While reading this post on your phone, iPad, or laptop, you’re already part of the story.
During the winter, I had the opportunity to listen to Carl-Oskar Bohlin, the Swedish Minister for Civil Defence. As always, he shared what he was reading at the time. Before he finished talking, I had already ordered Nicole Perlroth’s This Is How They Tell Me the World Ends.
Perlroth, a veteran New York Times reporter, spent years uncovering how these digital weapons are bought and sold, not just by cybercriminals but by governments and intelligence agencies around the world.
Even for someone interested in cybersecurity, this book is eye-opening. It reads like part thriller, part cautionary tale, a gripping investigation into the shadowy world of zero-day exploits — software vulnerabilities that are unknown until someone weaponizes them.

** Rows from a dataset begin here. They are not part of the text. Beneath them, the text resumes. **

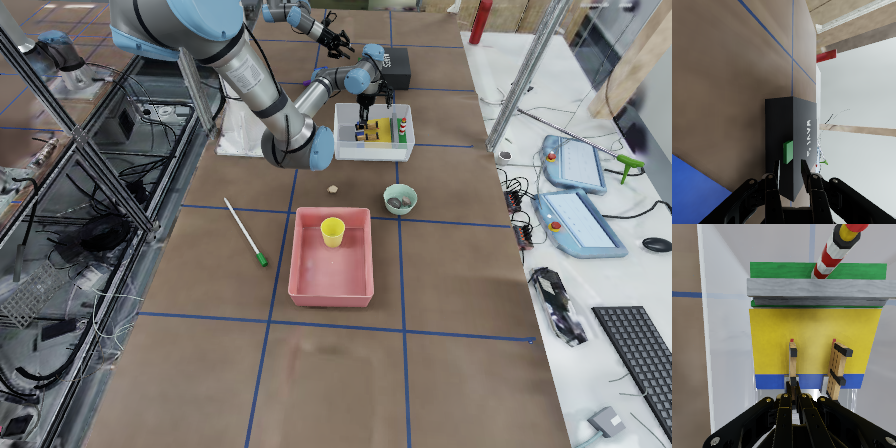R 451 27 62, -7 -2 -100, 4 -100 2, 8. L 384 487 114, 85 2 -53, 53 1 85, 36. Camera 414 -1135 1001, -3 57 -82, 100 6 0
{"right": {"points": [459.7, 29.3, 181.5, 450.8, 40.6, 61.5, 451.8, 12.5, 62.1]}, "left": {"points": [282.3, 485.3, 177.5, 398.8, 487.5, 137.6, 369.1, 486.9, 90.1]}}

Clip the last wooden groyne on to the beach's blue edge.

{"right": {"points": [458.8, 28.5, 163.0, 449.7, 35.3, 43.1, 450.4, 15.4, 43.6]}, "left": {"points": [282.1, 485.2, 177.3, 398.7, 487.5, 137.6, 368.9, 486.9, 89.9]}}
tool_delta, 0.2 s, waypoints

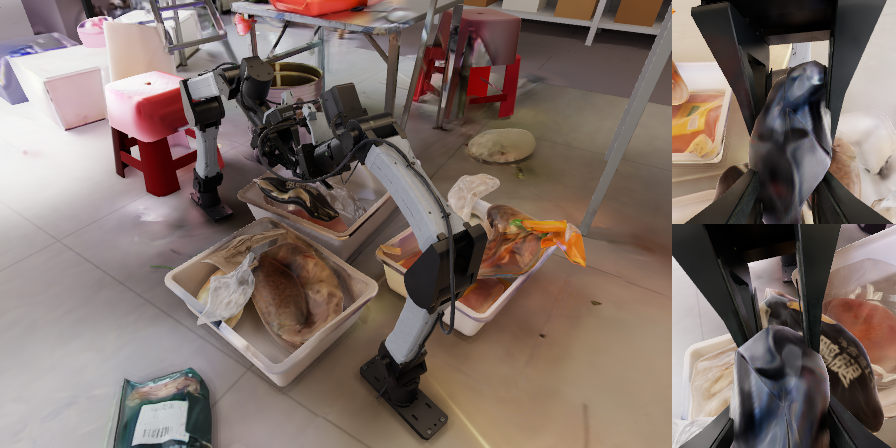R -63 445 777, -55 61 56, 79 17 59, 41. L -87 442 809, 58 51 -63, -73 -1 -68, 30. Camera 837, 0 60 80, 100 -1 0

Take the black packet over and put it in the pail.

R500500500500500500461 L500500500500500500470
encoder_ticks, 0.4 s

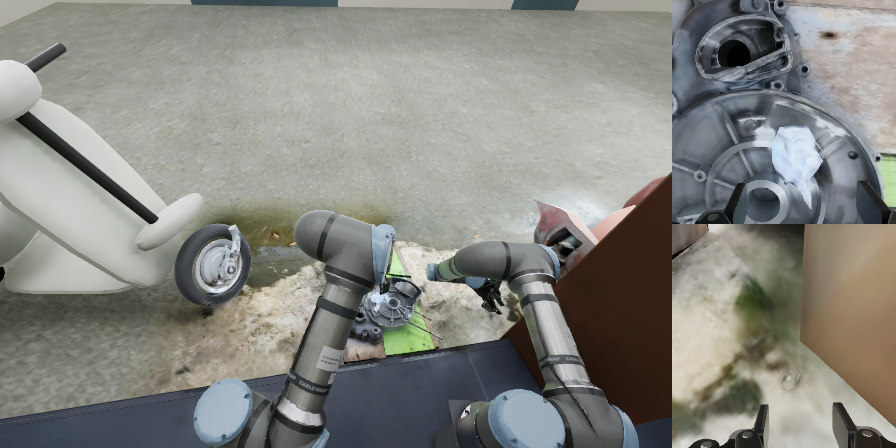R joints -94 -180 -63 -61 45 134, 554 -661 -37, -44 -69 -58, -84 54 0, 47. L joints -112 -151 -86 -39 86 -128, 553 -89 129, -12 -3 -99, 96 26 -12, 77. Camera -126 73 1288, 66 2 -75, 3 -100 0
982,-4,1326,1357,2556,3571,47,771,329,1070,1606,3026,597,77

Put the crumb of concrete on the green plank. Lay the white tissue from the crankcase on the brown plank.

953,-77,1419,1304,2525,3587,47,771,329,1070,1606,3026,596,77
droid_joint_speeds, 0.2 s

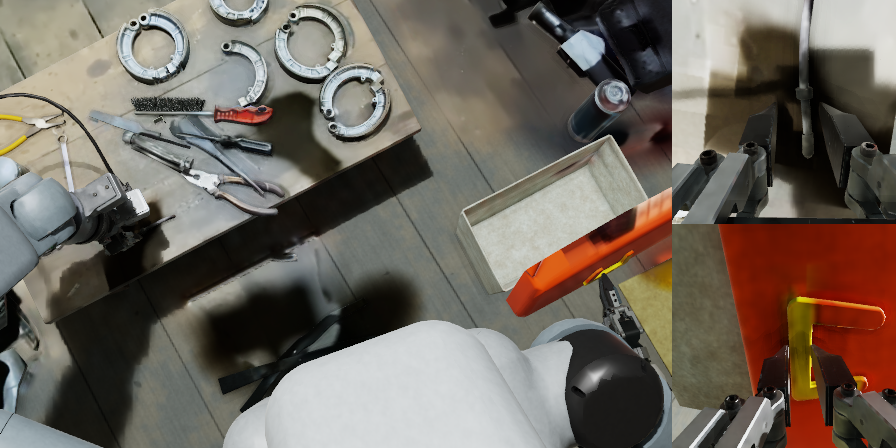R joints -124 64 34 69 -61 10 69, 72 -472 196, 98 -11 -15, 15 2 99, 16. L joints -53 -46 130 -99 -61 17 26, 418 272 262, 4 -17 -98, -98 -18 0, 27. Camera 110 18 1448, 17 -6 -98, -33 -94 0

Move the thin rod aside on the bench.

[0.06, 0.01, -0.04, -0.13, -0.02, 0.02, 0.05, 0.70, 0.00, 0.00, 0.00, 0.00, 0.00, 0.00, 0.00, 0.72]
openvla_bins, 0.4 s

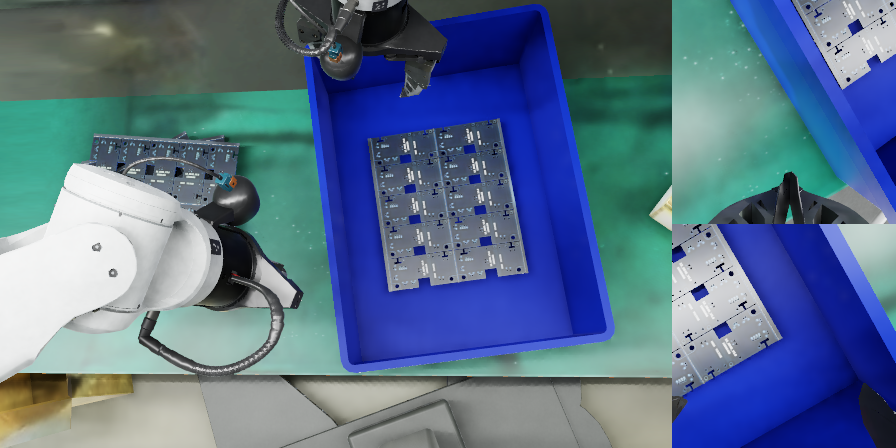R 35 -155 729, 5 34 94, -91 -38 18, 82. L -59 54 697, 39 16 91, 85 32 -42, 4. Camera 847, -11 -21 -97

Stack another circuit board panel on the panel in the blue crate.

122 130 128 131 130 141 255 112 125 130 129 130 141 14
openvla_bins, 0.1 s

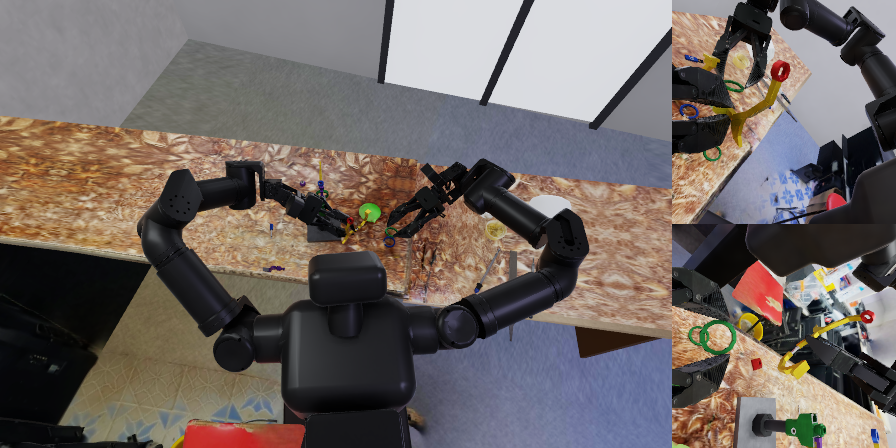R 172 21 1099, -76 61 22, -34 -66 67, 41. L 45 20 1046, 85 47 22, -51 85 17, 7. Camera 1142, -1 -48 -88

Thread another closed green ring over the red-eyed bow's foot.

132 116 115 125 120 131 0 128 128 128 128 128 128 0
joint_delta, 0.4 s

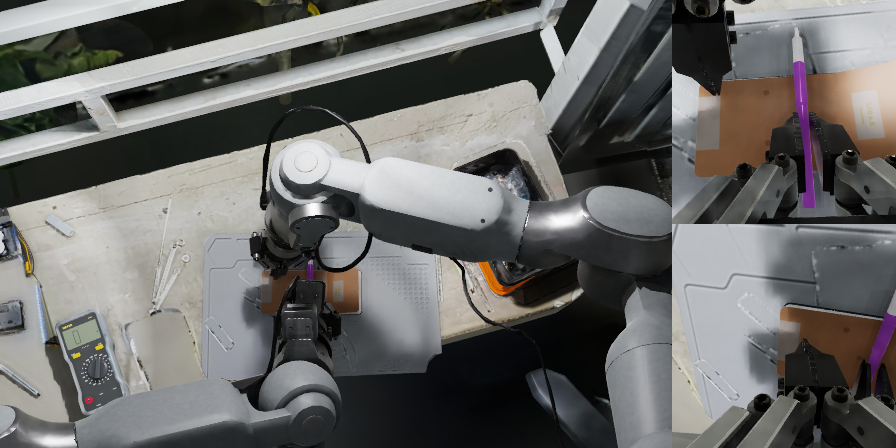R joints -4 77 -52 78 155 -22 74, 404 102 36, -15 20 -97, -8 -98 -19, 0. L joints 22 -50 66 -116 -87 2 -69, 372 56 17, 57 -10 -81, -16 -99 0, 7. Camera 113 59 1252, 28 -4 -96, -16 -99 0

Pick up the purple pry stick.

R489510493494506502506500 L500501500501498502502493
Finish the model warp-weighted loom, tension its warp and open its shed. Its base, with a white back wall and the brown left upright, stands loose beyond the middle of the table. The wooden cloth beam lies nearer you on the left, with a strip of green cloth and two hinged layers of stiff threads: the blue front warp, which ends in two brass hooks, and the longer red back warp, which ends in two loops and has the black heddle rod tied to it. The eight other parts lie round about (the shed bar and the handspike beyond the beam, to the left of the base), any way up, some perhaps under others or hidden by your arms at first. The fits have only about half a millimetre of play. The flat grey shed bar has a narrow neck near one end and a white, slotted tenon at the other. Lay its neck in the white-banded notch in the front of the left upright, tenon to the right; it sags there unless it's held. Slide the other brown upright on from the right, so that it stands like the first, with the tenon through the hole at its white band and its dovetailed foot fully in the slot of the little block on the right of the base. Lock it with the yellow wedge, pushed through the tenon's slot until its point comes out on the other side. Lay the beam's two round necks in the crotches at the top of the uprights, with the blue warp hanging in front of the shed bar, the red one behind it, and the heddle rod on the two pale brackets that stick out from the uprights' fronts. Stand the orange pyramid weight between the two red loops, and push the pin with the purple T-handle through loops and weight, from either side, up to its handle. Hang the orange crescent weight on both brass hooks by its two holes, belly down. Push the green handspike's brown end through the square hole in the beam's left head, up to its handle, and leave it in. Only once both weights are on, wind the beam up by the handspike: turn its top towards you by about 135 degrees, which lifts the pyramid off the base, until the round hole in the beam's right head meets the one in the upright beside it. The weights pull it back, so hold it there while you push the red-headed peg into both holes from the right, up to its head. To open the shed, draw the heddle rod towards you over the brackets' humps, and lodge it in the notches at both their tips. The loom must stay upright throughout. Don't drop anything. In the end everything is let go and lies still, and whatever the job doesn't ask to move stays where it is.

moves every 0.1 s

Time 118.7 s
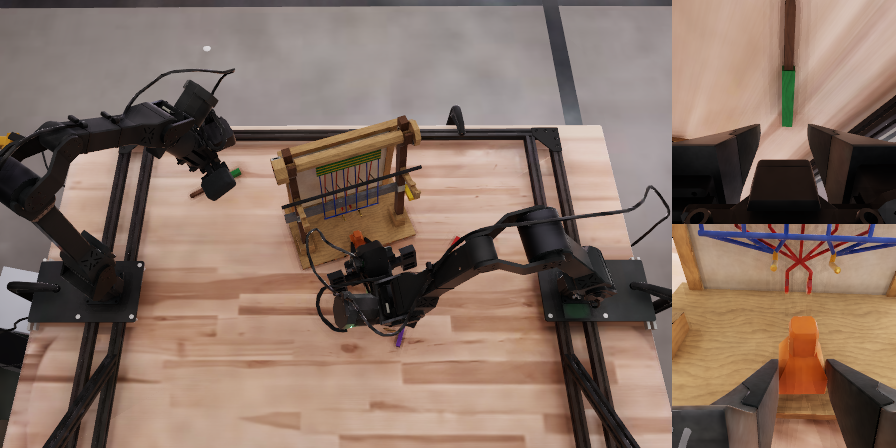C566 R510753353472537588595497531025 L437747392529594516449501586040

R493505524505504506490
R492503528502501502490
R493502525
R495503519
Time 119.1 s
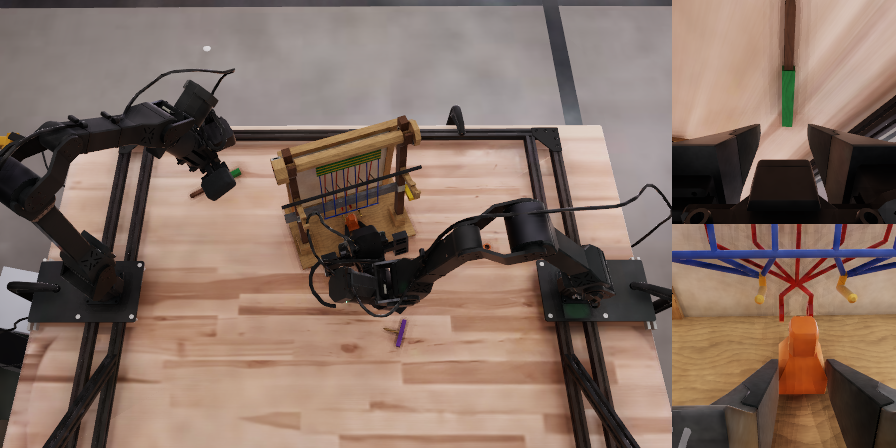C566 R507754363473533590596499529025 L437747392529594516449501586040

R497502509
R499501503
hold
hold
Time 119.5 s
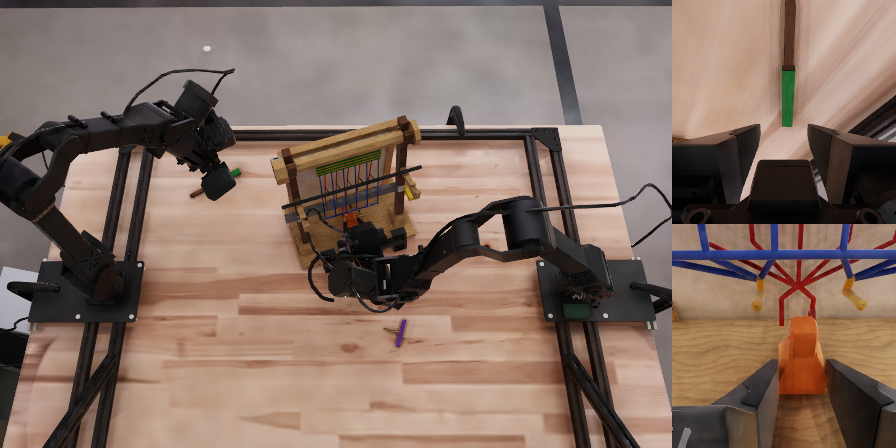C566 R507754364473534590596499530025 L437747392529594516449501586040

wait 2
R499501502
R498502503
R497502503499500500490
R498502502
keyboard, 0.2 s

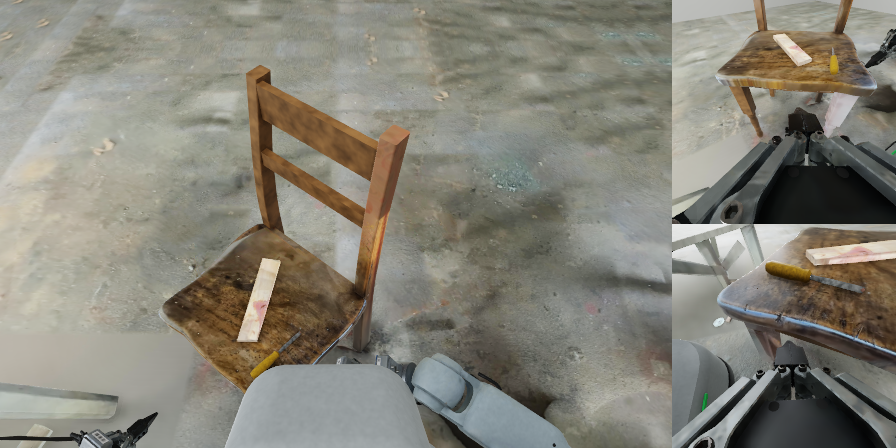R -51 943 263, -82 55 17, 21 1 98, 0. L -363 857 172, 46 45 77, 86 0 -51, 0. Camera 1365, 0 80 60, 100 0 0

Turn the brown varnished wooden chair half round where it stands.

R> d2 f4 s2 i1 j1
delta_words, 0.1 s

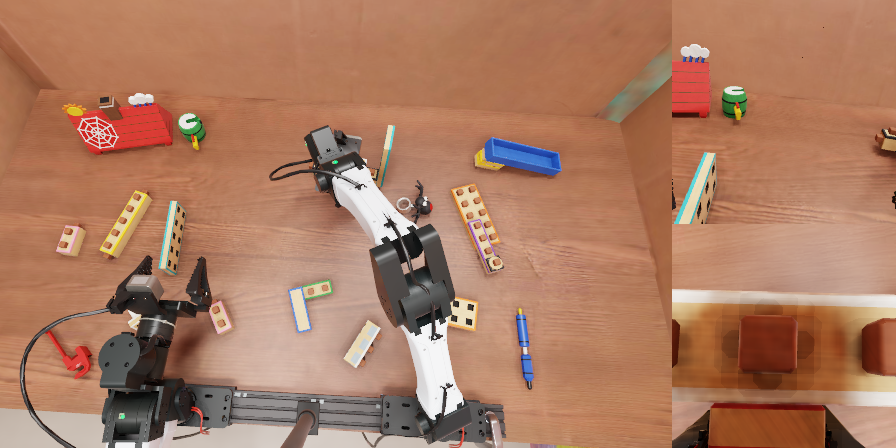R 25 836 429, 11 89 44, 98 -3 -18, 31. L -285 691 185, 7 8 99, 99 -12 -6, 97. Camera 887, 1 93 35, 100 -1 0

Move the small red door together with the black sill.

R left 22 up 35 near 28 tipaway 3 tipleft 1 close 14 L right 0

In its pages, we meet the hackers who discover these flaws, the brokers who profit from them, and the state actors who have helped turn zero-days into a booming global market. What began as a niche tradecraft — carefully employed by intelligence agencies for espionage — has evolved into a digital arms race where the risks extend far beyond the classified world.
One of Perlroth’s most sobering insights is how easily these tools can escape their original purpose. Zero-days, once hoarded for intelligence gathering, now end up in ransomware attacks on hospitals, supply chain breaches affecting critical infrastructure, and in the hands of authoritarian regimes. The boundary between military and civilian targets in cyberspace is thinner than many would like to admit.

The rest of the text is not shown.